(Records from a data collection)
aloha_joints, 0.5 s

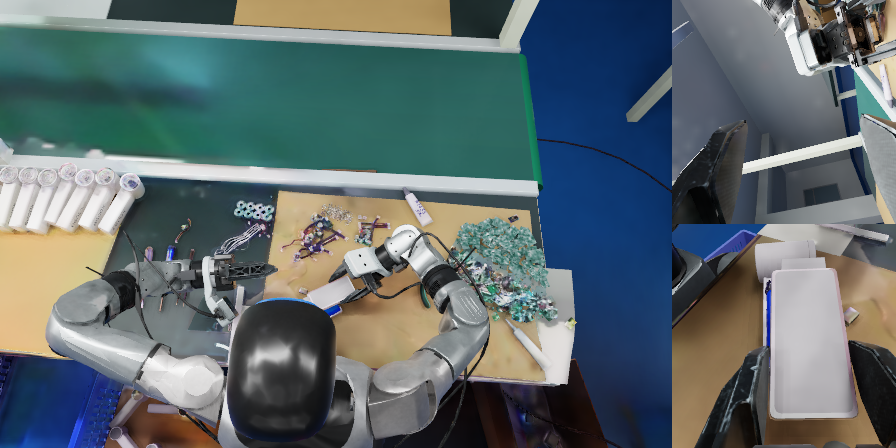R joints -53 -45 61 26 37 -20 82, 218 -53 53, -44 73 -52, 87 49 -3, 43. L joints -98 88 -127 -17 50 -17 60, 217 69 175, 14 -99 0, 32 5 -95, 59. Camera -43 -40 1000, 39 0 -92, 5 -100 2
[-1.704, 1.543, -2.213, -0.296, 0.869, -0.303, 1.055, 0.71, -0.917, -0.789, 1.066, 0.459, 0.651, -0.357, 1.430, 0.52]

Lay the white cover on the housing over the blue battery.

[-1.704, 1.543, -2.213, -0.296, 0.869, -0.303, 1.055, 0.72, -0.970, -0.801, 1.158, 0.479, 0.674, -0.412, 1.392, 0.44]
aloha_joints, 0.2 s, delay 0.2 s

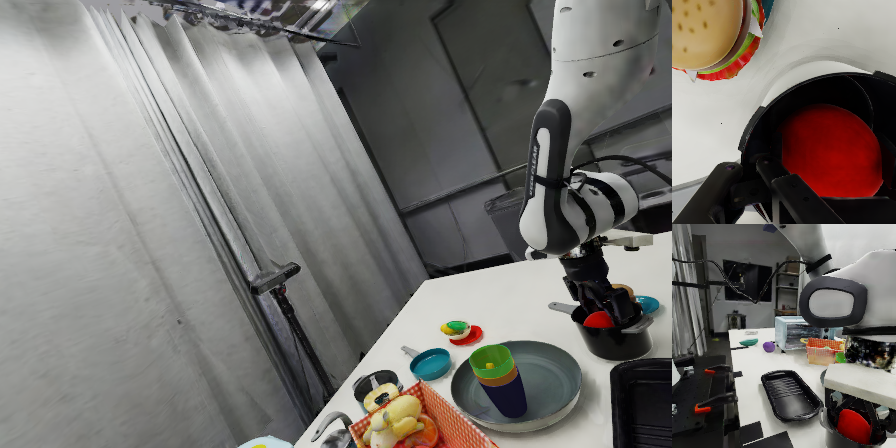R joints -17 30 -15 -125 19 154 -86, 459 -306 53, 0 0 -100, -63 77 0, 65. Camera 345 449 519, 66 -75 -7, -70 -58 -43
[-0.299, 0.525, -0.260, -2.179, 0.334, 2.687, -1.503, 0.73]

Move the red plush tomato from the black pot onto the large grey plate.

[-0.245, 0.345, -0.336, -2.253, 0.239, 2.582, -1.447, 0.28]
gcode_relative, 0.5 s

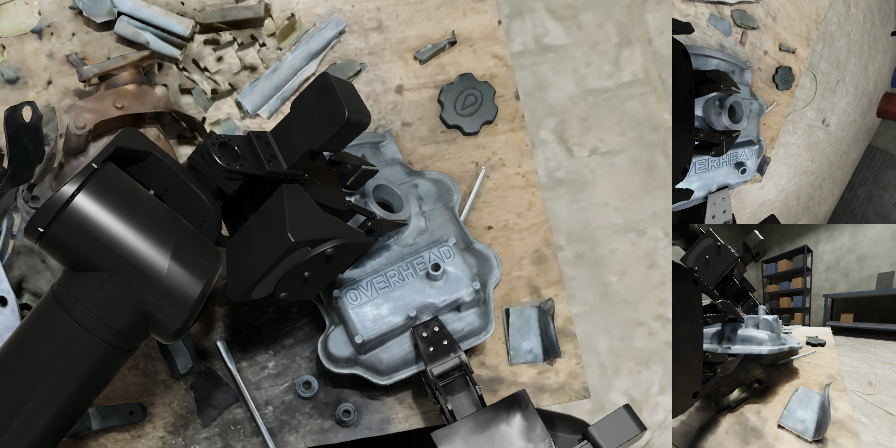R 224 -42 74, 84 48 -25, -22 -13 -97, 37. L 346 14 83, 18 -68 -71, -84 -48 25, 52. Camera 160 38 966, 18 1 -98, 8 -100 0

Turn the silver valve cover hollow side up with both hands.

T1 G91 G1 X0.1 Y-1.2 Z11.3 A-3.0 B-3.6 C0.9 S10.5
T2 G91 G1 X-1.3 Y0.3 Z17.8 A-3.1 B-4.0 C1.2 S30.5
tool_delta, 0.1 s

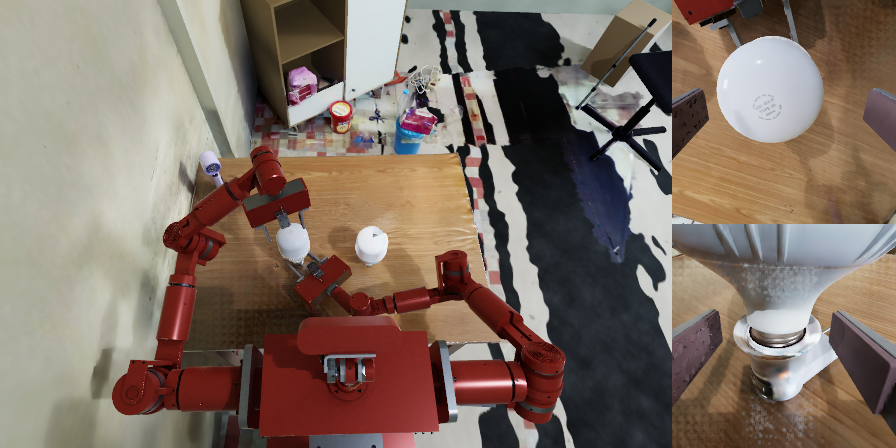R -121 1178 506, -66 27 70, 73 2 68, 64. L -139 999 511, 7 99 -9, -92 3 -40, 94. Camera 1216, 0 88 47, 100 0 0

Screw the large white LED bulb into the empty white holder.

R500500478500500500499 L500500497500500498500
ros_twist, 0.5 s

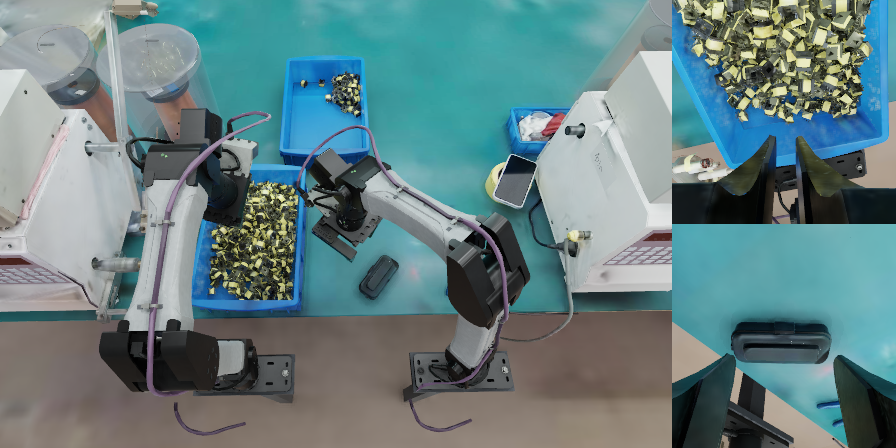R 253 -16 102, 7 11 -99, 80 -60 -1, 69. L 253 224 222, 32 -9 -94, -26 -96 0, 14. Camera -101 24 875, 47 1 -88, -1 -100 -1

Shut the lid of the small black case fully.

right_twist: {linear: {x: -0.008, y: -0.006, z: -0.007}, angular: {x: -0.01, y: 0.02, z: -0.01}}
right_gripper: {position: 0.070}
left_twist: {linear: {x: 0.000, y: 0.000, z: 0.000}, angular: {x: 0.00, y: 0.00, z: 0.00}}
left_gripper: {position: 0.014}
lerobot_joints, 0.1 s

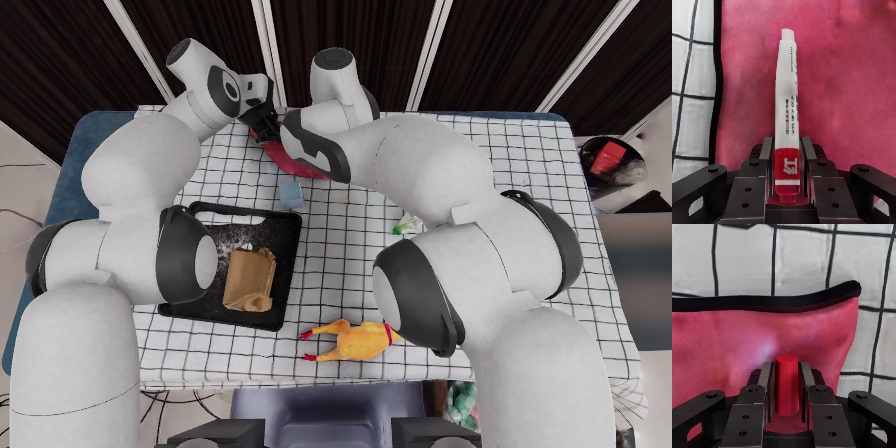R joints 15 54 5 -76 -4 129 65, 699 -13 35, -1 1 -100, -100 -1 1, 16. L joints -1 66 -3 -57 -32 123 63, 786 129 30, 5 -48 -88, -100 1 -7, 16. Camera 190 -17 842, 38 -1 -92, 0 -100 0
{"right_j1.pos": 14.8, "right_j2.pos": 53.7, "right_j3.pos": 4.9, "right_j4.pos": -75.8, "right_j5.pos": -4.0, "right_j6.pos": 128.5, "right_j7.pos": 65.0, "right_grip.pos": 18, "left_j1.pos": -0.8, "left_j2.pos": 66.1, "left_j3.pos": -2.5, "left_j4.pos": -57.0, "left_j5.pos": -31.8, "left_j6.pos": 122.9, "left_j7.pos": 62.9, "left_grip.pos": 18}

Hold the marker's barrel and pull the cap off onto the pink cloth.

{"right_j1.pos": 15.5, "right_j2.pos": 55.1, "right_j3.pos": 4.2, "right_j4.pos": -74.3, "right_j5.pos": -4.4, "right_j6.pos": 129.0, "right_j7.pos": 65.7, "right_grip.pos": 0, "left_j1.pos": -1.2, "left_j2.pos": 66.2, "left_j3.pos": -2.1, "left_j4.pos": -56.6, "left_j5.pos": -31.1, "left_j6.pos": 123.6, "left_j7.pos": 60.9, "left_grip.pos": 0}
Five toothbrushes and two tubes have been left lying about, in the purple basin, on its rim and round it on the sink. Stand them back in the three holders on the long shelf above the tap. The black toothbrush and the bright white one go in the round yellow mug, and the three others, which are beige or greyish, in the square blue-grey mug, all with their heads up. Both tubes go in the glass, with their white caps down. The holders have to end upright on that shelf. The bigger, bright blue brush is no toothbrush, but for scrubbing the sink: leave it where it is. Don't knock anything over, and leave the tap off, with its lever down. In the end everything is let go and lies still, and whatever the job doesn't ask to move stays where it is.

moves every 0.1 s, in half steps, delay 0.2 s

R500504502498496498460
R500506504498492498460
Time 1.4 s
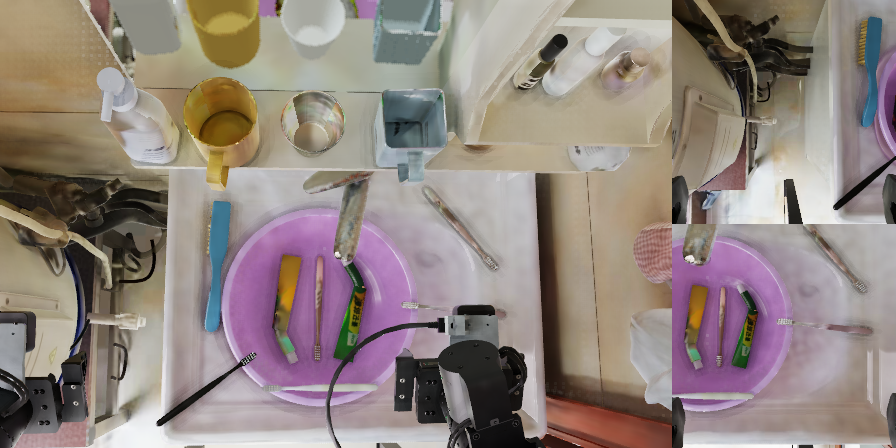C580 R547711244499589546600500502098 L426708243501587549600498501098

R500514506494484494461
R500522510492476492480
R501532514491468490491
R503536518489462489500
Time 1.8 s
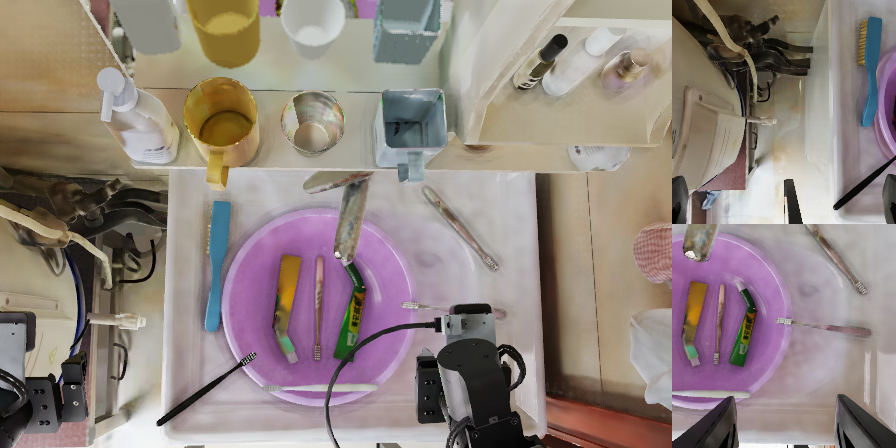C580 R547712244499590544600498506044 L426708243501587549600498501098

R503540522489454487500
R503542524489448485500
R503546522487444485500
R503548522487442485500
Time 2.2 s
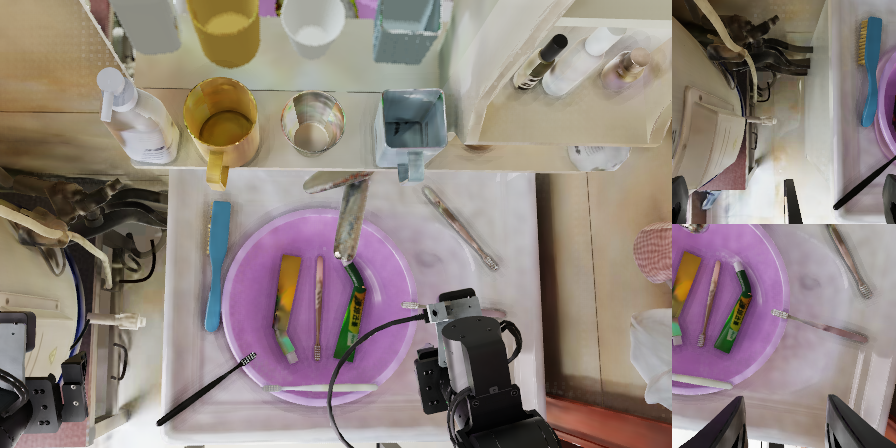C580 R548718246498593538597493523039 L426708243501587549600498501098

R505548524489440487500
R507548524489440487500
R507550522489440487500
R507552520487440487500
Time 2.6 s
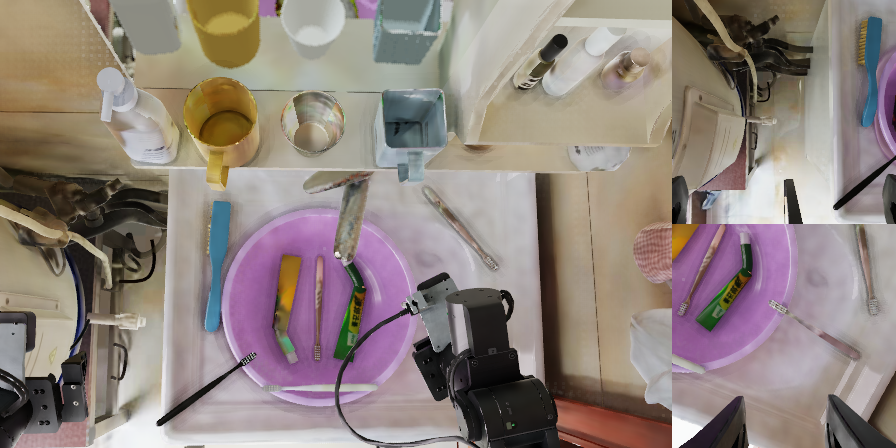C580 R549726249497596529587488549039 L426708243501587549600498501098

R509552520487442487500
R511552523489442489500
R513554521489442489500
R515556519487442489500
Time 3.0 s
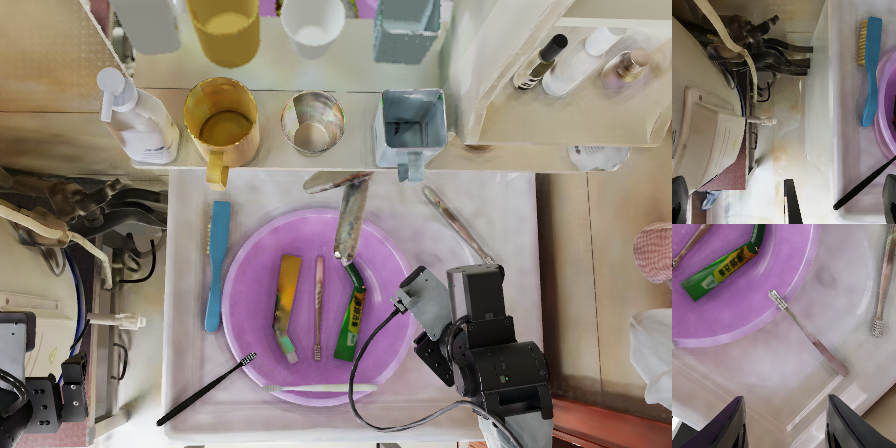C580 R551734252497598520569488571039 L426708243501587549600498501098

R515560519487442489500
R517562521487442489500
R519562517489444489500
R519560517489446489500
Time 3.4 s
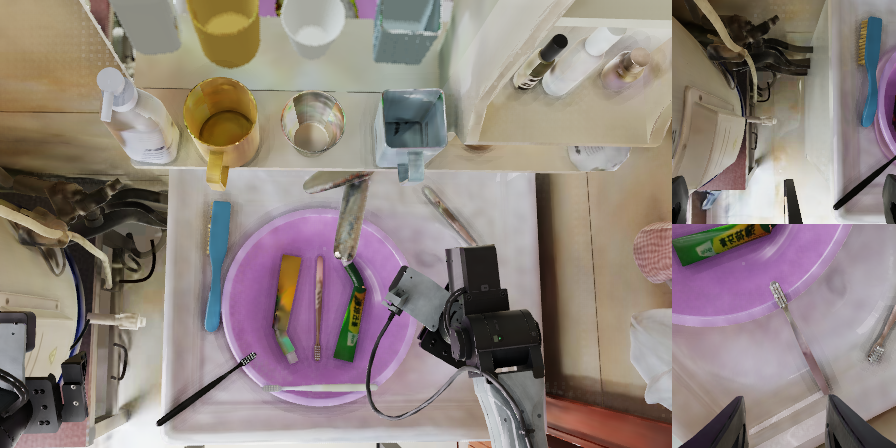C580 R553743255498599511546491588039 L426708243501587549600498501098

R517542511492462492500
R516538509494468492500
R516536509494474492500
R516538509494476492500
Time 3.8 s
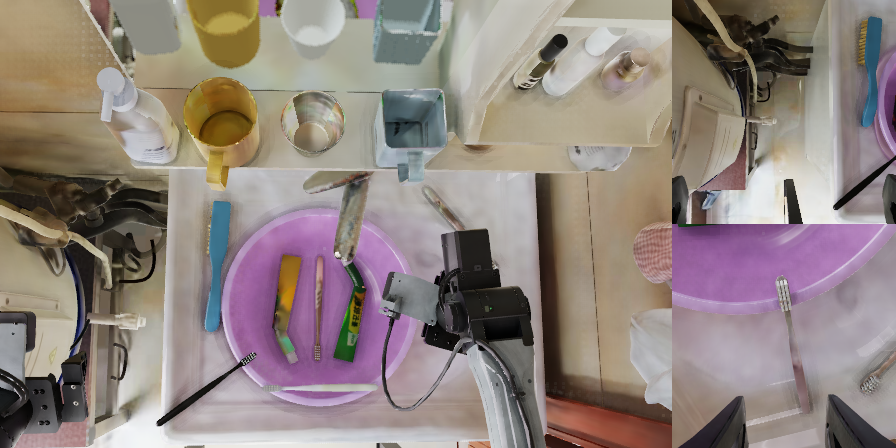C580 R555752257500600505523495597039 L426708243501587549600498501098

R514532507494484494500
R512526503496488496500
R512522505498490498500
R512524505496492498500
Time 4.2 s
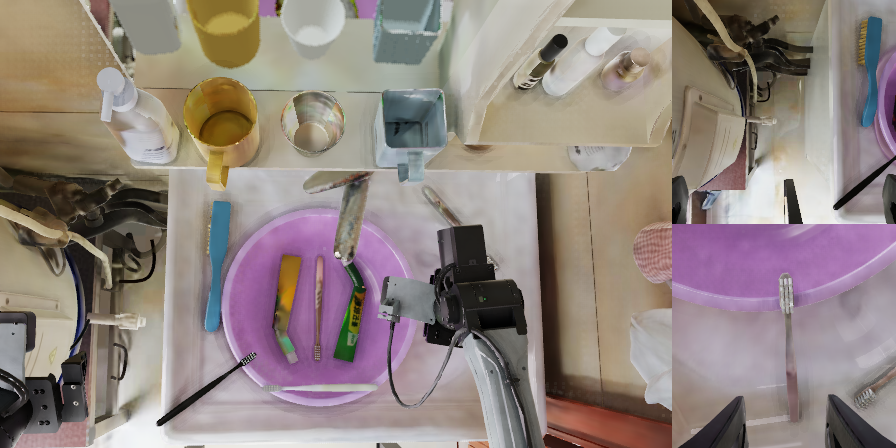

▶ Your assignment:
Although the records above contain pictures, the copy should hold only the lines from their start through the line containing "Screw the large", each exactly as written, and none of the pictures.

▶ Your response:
aloha_joints, 0.5 s

R joints -53 -45 61 26 37 -20 82, 218 -53 53, -44 73 -52, 87 49 -3, 43. L joints -98 88 -127 -17 50 -17 60, 217 69 175, 14 -99 0, 32 5 -95, 59. Camera -43 -40 1000, 39 0 -92, 5 -100 2
[-1.704, 1.543, -2.213, -0.296, 0.869, -0.303, 1.055, 0.71, -0.917, -0.789, 1.066, 0.459, 0.651, -0.357, 1.430, 0.52]

Lay the white cover on the housing over the blue battery.

[-1.704, 1.543, -2.213, -0.296, 0.869, -0.303, 1.055, 0.72, -0.970, -0.801, 1.158, 0.479, 0.674, -0.412, 1.392, 0.44]
aloha_joints, 0.2 s, delay 0.2 s

R joints -17 30 -15 -125 19 154 -86, 459 -306 53, 0 0 -100, -63 77 0, 65. Camera 345 449 519, 66 -75 -7, -70 -58 -43
[-0.299, 0.525, -0.260, -2.179, 0.334, 2.687, -1.503, 0.73]

Move the red plush tomato from the black pot onto the large grey plate.

[-0.245, 0.345, -0.336, -2.253, 0.239, 2.582, -1.447, 0.28]
gcode_relative, 0.5 s

R 224 -42 74, 84 48 -25, -22 -13 -97, 37. L 346 14 83, 18 -68 -71, -84 -48 25, 52. Camera 160 38 966, 18 1 -98, 8 -100 0

Turn the silver valve cover hollow side up with both hands.

T1 G91 G1 X0.1 Y-1.2 Z11.3 A-3.0 B-3.6 C0.9 S10.5
T2 G91 G1 X-1.3 Y0.3 Z17.8 A-3.1 B-4.0 C1.2 S30.5
tool_delta, 0.1 s

R -121 1178 506, -66 27 70, 73 2 68, 64. L -139 999 511, 7 99 -9, -92 3 -40, 94. Camera 1216, 0 88 47, 100 0 0

Screw the large white LED bulb into the empty white holder.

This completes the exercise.